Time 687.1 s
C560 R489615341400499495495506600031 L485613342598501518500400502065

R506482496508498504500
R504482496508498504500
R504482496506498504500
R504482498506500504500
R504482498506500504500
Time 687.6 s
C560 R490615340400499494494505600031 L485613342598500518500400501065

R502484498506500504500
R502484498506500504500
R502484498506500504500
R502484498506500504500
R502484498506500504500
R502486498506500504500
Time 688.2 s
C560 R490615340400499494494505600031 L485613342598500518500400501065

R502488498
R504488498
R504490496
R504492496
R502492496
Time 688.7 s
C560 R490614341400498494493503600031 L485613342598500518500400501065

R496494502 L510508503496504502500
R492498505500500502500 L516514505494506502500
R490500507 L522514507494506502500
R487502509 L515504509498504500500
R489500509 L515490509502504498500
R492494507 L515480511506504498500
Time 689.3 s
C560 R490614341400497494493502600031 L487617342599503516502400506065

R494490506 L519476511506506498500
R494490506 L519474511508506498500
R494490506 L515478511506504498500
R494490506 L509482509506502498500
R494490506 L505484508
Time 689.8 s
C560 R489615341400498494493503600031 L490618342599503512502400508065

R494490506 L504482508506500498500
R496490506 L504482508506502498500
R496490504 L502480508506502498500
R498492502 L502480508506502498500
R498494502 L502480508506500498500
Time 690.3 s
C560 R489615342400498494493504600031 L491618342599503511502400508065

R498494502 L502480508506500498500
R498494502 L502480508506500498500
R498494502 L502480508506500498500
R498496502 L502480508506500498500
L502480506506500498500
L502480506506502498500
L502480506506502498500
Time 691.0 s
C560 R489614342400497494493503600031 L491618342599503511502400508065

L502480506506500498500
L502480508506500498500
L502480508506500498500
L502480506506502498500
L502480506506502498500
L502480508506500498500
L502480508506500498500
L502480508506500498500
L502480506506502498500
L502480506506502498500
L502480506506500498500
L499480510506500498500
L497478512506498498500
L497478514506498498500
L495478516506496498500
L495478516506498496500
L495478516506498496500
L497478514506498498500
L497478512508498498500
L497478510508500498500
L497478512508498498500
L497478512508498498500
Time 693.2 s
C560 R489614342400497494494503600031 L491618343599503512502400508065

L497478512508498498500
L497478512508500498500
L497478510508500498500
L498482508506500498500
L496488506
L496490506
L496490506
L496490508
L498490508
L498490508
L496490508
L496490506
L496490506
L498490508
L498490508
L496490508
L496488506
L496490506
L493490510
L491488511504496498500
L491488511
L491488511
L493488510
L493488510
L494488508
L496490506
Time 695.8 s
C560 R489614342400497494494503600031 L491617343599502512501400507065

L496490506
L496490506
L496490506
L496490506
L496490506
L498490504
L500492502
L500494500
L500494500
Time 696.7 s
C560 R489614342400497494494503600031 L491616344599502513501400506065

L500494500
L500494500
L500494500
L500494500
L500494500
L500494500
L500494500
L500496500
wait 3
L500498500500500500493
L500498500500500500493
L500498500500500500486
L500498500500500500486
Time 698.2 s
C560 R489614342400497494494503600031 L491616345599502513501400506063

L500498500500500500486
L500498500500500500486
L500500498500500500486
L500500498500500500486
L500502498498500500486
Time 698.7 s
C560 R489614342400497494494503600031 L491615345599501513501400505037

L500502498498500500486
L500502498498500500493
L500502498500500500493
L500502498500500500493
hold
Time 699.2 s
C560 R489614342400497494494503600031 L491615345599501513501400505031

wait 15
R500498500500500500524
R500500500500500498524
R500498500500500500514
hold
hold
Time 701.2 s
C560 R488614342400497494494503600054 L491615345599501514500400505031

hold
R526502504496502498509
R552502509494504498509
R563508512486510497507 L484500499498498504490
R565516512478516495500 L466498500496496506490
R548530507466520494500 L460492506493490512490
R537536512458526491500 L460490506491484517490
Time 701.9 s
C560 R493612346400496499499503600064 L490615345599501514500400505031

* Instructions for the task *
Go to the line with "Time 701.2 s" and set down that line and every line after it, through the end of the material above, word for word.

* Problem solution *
Time 701.2 s
C560 R488614342400497494494503600054 L491615345599501514500400505031

hold
R526502504496502498509
R552502509494504498509
R563508512486510497507 L484500499498498504490
R565516512478516495500 L466498500496496506490
R548530507466520494500 L460492506493490512490
R537536512458526491500 L460490506491484517490
Time 701.9 s
C560 R493612346400496499499503600064 L490615345599501514500400505031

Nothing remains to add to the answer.